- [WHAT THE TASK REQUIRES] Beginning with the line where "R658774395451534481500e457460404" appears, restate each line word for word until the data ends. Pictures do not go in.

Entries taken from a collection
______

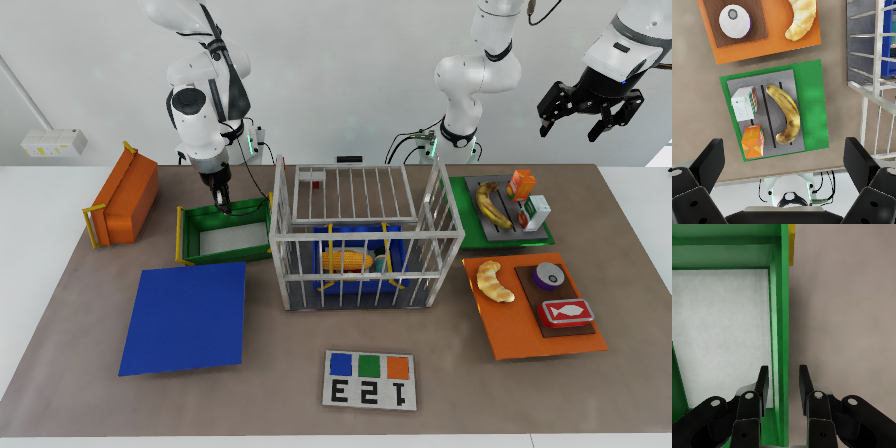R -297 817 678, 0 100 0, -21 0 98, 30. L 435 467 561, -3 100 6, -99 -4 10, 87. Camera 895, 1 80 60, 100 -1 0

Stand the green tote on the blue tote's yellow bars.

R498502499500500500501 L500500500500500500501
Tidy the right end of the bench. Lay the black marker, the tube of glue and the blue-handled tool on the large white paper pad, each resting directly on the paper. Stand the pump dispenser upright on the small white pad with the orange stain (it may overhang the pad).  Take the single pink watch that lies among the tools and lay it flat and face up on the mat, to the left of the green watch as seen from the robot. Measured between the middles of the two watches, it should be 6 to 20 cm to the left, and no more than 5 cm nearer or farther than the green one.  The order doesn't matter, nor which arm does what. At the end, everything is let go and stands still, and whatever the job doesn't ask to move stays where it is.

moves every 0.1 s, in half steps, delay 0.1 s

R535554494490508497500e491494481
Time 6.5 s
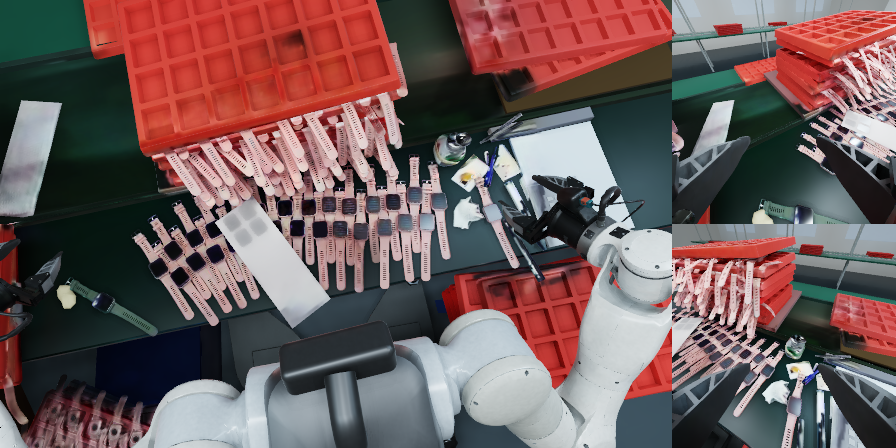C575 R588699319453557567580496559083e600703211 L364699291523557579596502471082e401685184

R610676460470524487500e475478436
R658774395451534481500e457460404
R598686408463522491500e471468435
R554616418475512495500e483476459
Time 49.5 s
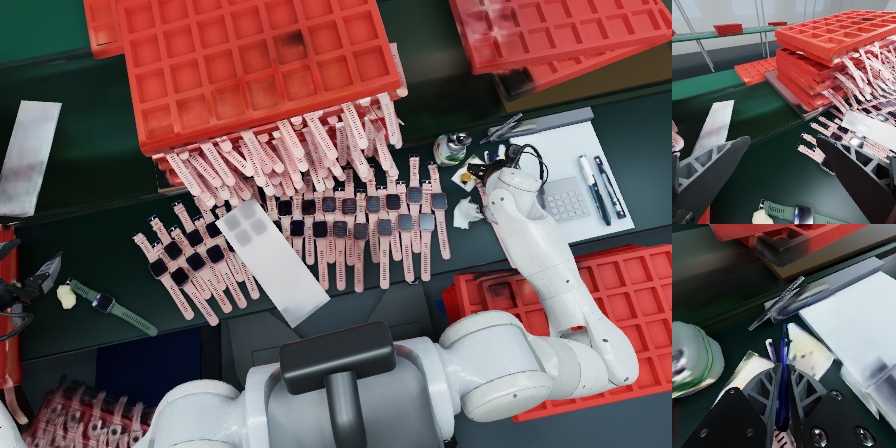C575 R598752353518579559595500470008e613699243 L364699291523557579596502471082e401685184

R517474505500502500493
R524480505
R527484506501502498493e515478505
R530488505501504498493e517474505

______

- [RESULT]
R658774395451534481500e457460404
R598686408463522491500e471468435
R554616418475512495500e483476459
Time 49.5 s
C575 R598752353518579559595500470008e613699243 L364699291523557579596502471082e401685184

R517474505500502500493
R524480505
R527484506501502498493e515478505
R530488505501504498493e517474505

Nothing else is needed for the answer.